Was I sorry for being the one to rescue him? That John had called me and not one of the other girls? Would it have been easier if someone else had taken my place—if I had never been the one to pull Arthur from the brink?
Or was I sorry for something else entirely?
Sorry that I couldn’t seem to define the ache growing inside me, the pull that had started as fascination but was quickly morphing into something far, far more dangerous. Sorry that I couldn’t understand why his fixation on me felt almost equal to my own fixation on him.
Two creatures, worlds apart, dipping their fingers into a current so strong it threatened to pull us under the tide.
And I was starting to wonder if I wanted to come up for air.
All I knew was that, in this moment, I had tangled myself—and this poor, beautiful creature—into a storm of confusion and frustration, and heaven help me, I wasn’t sure how to unravel it.
My voice came softer this time, barely more than a breath.
“I’m so sorry.”
* ‧̍̊˙· 𓆝.° 。˚𓆛˚。 °.𓆞 ·˙‧̍̊
Charles pulled off his blue latex gloves with a practiced flick, sending them sailing through the air before they landed neatly in the waste bin. The movement was effortless, second nature, as he busied himself with tidying up his medical tools, the clink of metal against metal filling the otherwise quiet room.
“His wound is healing nicely—much faster than I expected. Though, if I had known he had accelerated healing, I probably wouldn’t have bothered with the stitches,” he chuckled, shaking his head like he still couldn’t quite believe what he was seeing.
“You did the right thing, Charles,” I reassured him, my voice softer than I intended. “He was going to bleed out if you and Lenny hadn’t done something.”
Charles hummed in agreement, but my focus had already drifted back to Arthur.
He lay stretched out on the examination table, his massive form suspended just above the water level of the pool.
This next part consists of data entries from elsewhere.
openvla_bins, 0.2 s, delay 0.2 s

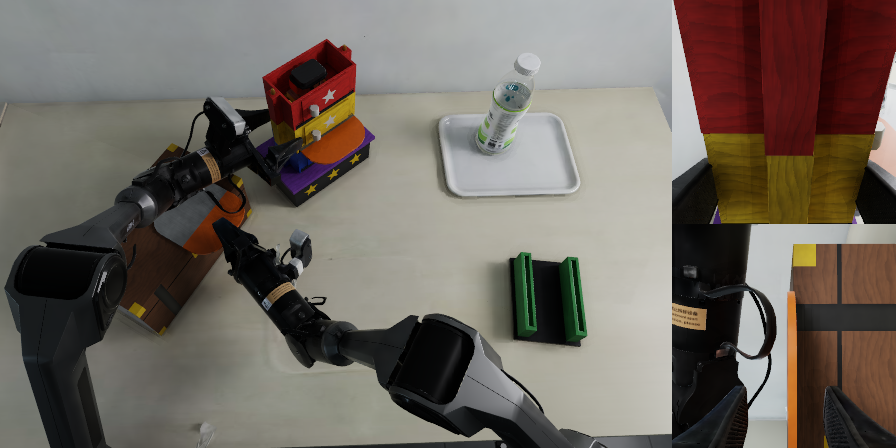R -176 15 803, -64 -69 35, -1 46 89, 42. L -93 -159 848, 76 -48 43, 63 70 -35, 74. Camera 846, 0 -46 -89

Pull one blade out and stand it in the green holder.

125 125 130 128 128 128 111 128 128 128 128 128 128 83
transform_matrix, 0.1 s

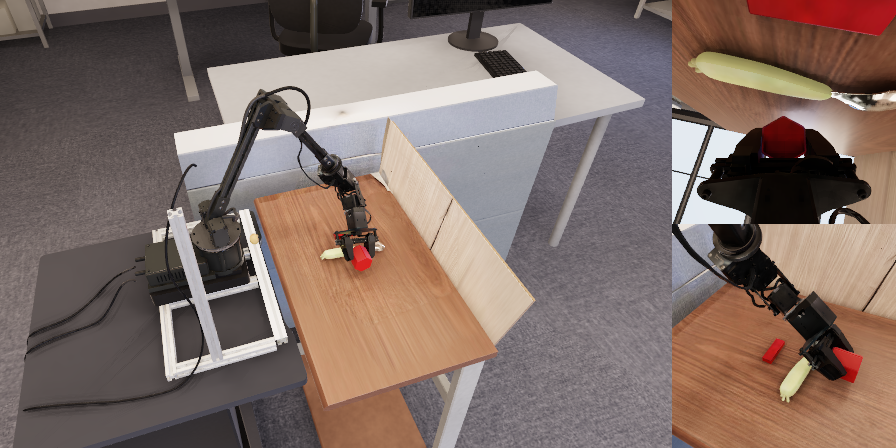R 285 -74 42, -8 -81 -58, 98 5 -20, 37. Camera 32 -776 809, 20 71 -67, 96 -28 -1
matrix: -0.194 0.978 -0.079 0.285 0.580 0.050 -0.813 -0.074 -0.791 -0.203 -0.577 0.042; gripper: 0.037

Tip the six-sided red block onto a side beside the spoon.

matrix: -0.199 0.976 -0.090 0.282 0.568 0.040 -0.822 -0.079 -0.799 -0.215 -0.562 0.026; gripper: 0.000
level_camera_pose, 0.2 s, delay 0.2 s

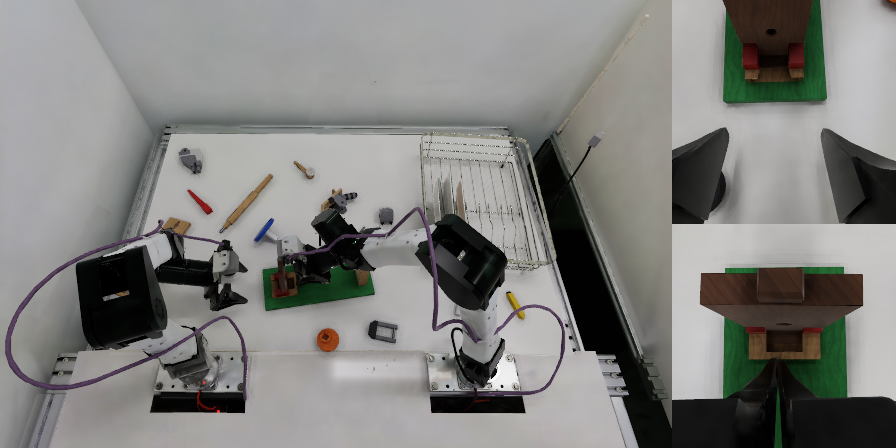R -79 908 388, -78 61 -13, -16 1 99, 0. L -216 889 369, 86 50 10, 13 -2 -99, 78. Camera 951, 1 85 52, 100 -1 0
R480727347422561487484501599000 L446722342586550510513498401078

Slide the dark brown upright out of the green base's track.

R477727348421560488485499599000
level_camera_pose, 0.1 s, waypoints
The setup was temporary—meant for quick assessments, not extended stays—but he looked tense, his muscles rigid beneath his slick, bioluminescent skin.
When Charles had arrived shortly after our… moment… it had taken a considerable amount of coaxing on my part to get Arthur to emerge from the shadows curling along the edges of the pool. The morning sun had shifted, casting longer streaks of light through the skylight, but Arthur had lingered in the dim corners, watching warily as Charles entered.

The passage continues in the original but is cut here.